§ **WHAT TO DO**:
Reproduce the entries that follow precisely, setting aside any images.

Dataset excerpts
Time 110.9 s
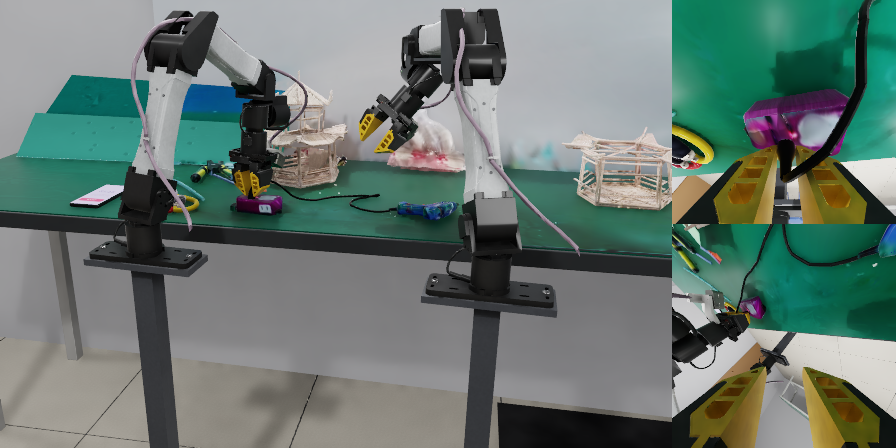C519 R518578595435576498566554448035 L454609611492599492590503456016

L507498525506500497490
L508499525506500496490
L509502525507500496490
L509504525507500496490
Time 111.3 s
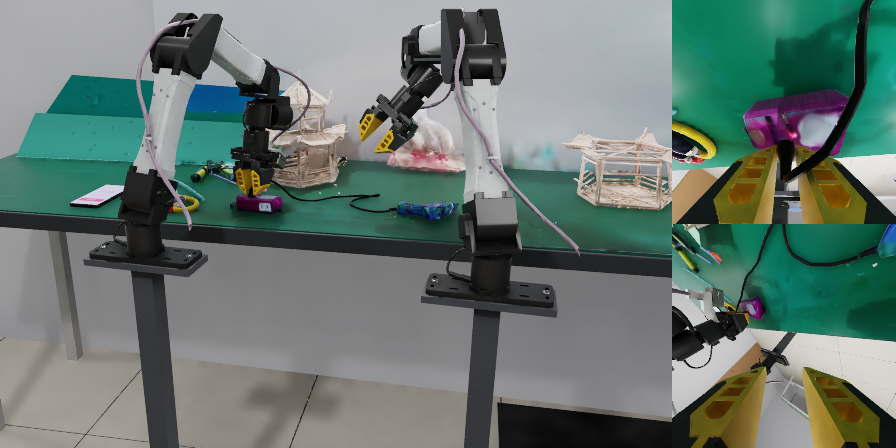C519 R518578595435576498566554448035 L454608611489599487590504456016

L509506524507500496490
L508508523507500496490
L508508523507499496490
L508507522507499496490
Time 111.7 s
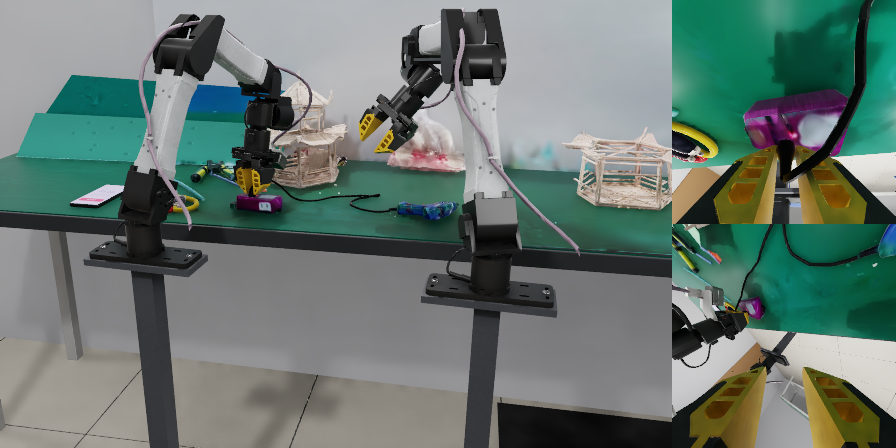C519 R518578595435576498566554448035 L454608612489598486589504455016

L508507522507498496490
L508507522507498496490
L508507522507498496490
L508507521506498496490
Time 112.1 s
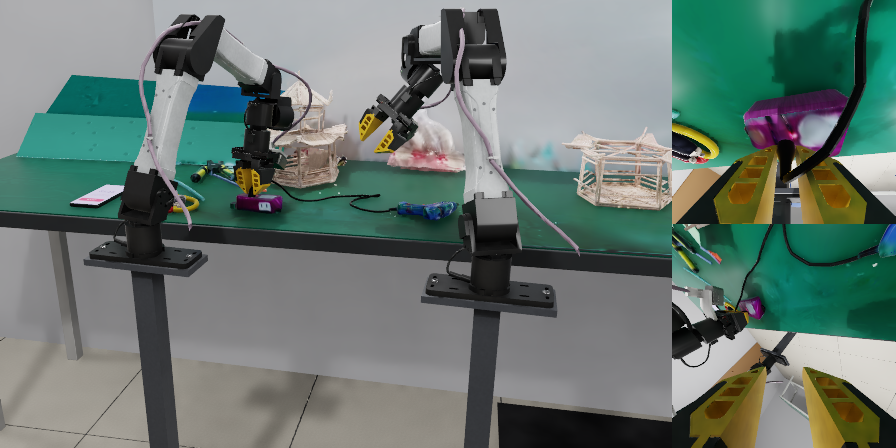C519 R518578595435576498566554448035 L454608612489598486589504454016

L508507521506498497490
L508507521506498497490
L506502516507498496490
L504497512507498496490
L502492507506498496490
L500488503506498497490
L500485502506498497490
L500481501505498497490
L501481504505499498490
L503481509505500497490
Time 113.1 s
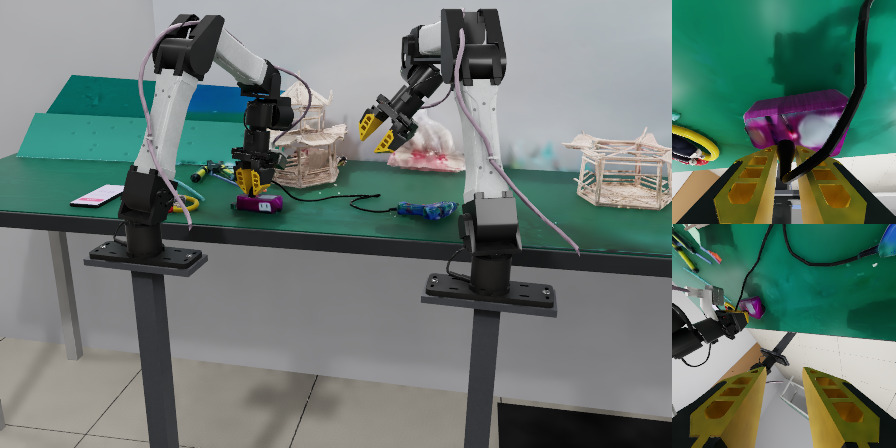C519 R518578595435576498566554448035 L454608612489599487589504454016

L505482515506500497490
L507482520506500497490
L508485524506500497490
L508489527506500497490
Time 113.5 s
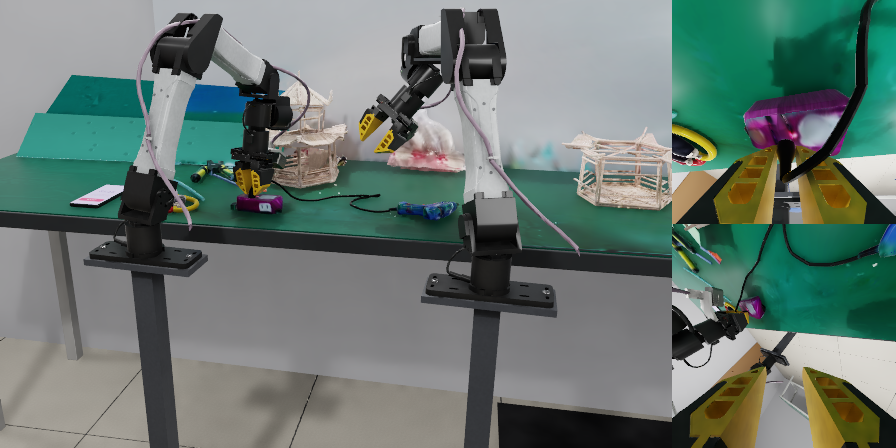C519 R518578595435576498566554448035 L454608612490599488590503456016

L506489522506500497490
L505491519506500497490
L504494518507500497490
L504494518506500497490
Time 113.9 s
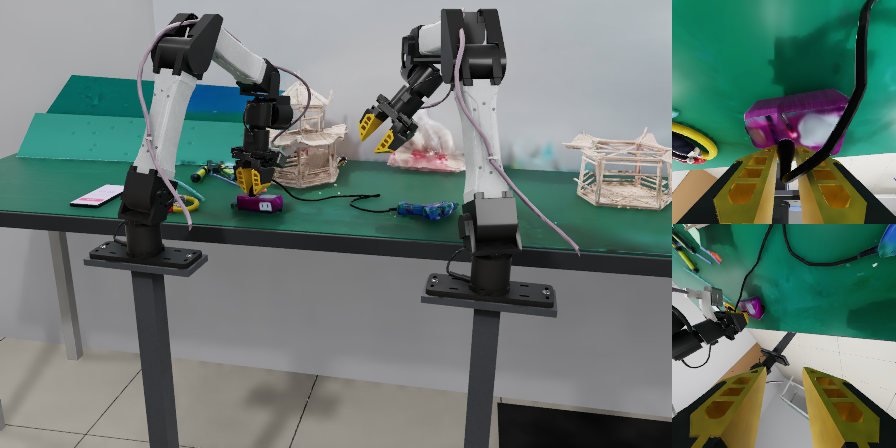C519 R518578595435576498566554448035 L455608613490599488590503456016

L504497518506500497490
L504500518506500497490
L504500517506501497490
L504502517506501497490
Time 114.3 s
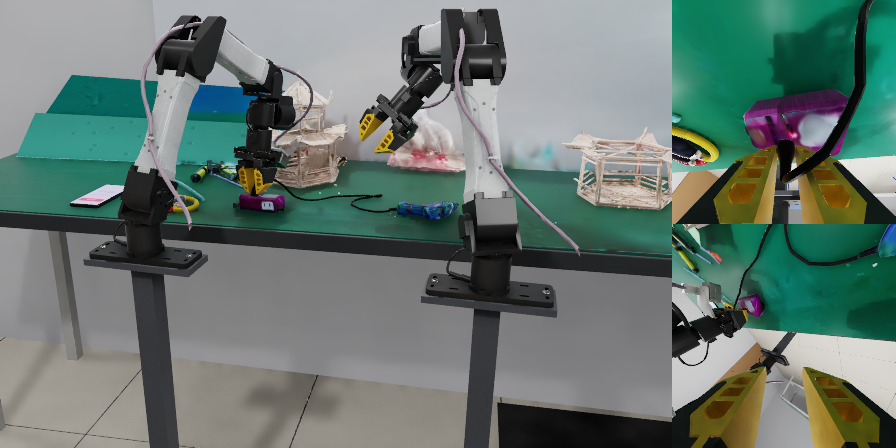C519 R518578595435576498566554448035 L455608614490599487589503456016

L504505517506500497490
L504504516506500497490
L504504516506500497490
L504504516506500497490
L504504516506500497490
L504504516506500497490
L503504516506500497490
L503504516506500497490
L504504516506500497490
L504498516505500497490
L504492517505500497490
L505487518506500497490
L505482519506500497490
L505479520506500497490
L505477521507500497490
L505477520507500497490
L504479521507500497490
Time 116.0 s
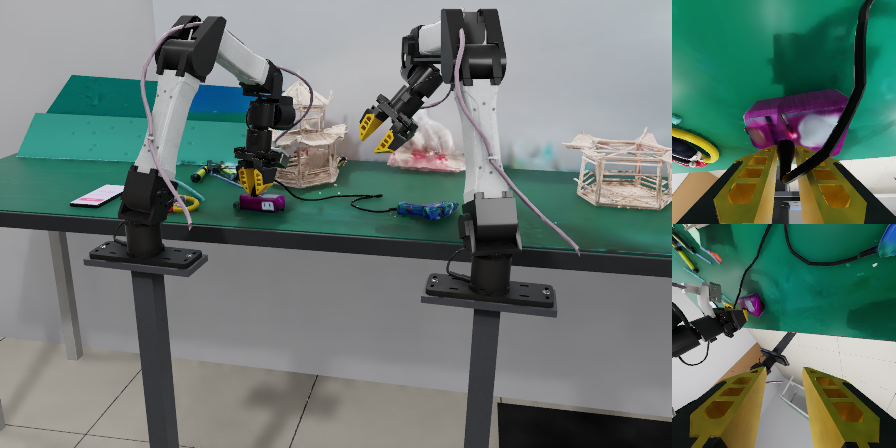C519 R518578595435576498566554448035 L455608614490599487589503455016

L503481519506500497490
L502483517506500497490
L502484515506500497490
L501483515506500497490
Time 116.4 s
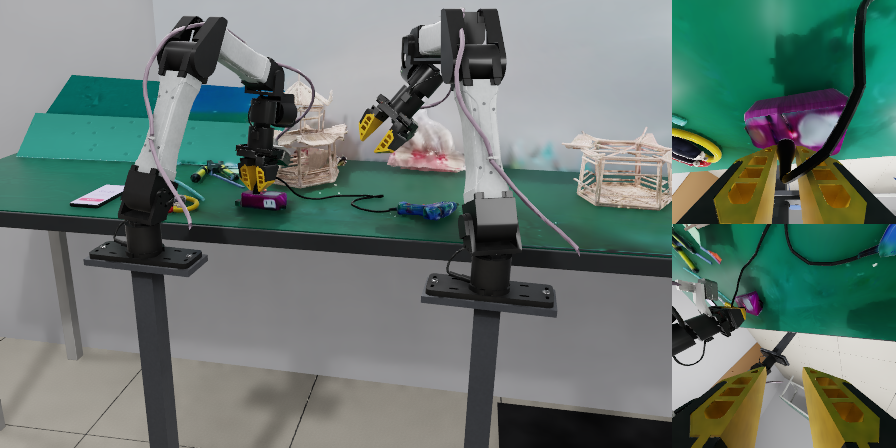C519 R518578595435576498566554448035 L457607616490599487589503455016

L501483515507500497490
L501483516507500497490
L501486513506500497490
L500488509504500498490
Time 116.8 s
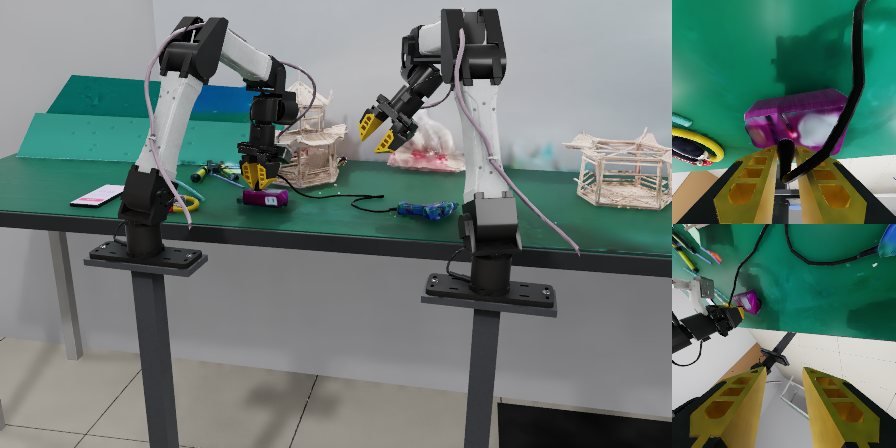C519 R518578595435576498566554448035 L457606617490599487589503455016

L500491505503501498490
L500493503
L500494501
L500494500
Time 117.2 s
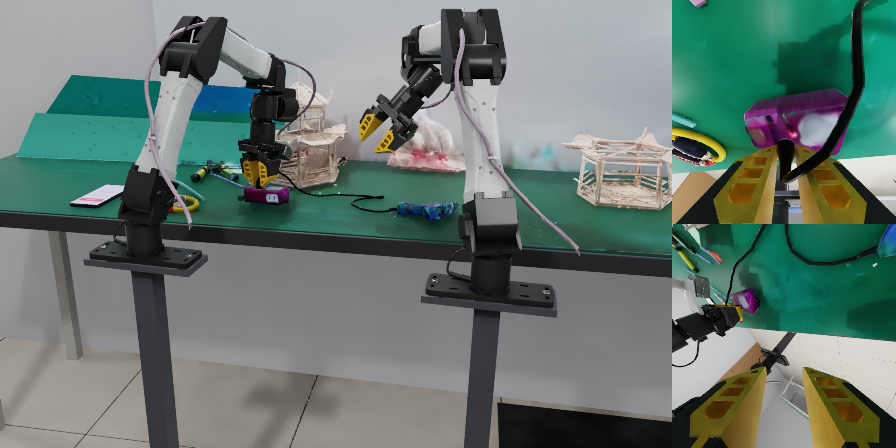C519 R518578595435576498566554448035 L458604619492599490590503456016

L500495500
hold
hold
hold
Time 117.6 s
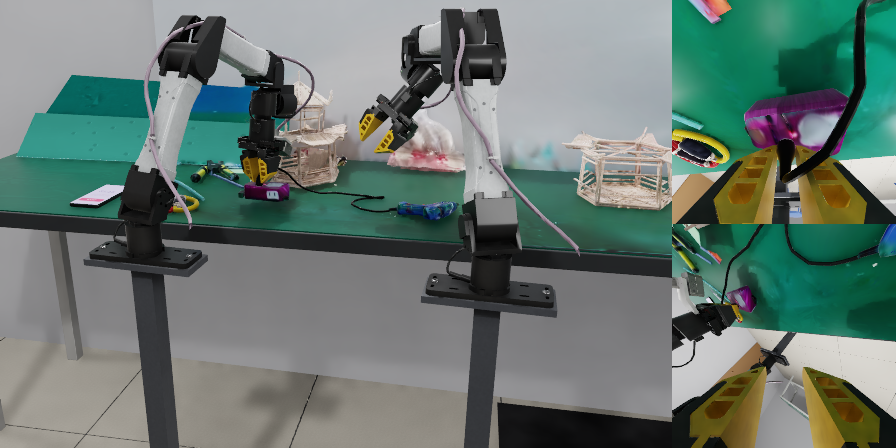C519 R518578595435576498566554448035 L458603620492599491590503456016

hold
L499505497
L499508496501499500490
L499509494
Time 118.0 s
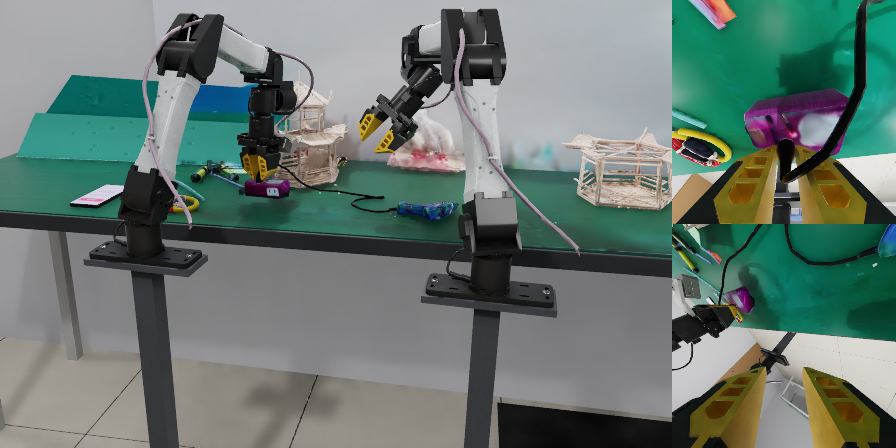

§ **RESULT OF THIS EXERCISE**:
Time 110.9 s
C519 R518578595435576498566554448035 L454609611492599492590503456016

L507498525506500497490
L508499525506500496490
L509502525507500496490
L509504525507500496490
Time 111.3 s
C519 R518578595435576498566554448035 L454608611489599487590504456016

L509506524507500496490
L508508523507500496490
L508508523507499496490
L508507522507499496490
Time 111.7 s
C519 R518578595435576498566554448035 L454608612489598486589504455016

L508507522507498496490
L508507522507498496490
L508507522507498496490
L508507521506498496490
Time 112.1 s
C519 R518578595435576498566554448035 L454608612489598486589504454016

L508507521506498497490
L508507521506498497490
L506502516507498496490
L504497512507498496490
L502492507506498496490
L500488503506498497490
L500485502506498497490
L500481501505498497490
L501481504505499498490
L503481509505500497490
Time 113.1 s
C519 R518578595435576498566554448035 L454608612489599487589504454016

L505482515506500497490
L507482520506500497490
L508485524506500497490
L508489527506500497490
Time 113.5 s
C519 R518578595435576498566554448035 L454608612490599488590503456016

L506489522506500497490
L505491519506500497490
L504494518507500497490
L504494518506500497490
Time 113.9 s
C519 R518578595435576498566554448035 L455608613490599488590503456016

L504497518506500497490
L504500518506500497490
L504500517506501497490
L504502517506501497490
Time 114.3 s
C519 R518578595435576498566554448035 L455608614490599487589503456016

L504505517506500497490
L504504516506500497490
L504504516506500497490
L504504516506500497490
L504504516506500497490
L504504516506500497490
L503504516506500497490
L503504516506500497490
L504504516506500497490
L504498516505500497490
L504492517505500497490
L505487518506500497490
L505482519506500497490
L505479520506500497490
L505477521507500497490
L505477520507500497490
L504479521507500497490
Time 116.0 s
C519 R518578595435576498566554448035 L455608614490599487589503455016

L503481519506500497490
L502483517506500497490
L502484515506500497490
L501483515506500497490
Time 116.4 s
C519 R518578595435576498566554448035 L457607616490599487589503455016

L501483515507500497490
L501483516507500497490
L501486513506500497490
L500488509504500498490
Time 116.8 s
C519 R518578595435576498566554448035 L457606617490599487589503455016

L500491505503501498490
L500493503
L500494501
L500494500
Time 117.2 s
C519 R518578595435576498566554448035 L458604619492599490590503456016

L500495500
hold
hold
hold
Time 117.6 s
C519 R518578595435576498566554448035 L458603620492599491590503456016

hold
L499505497
L499508496501499500490
L499509494
Time 118.0 s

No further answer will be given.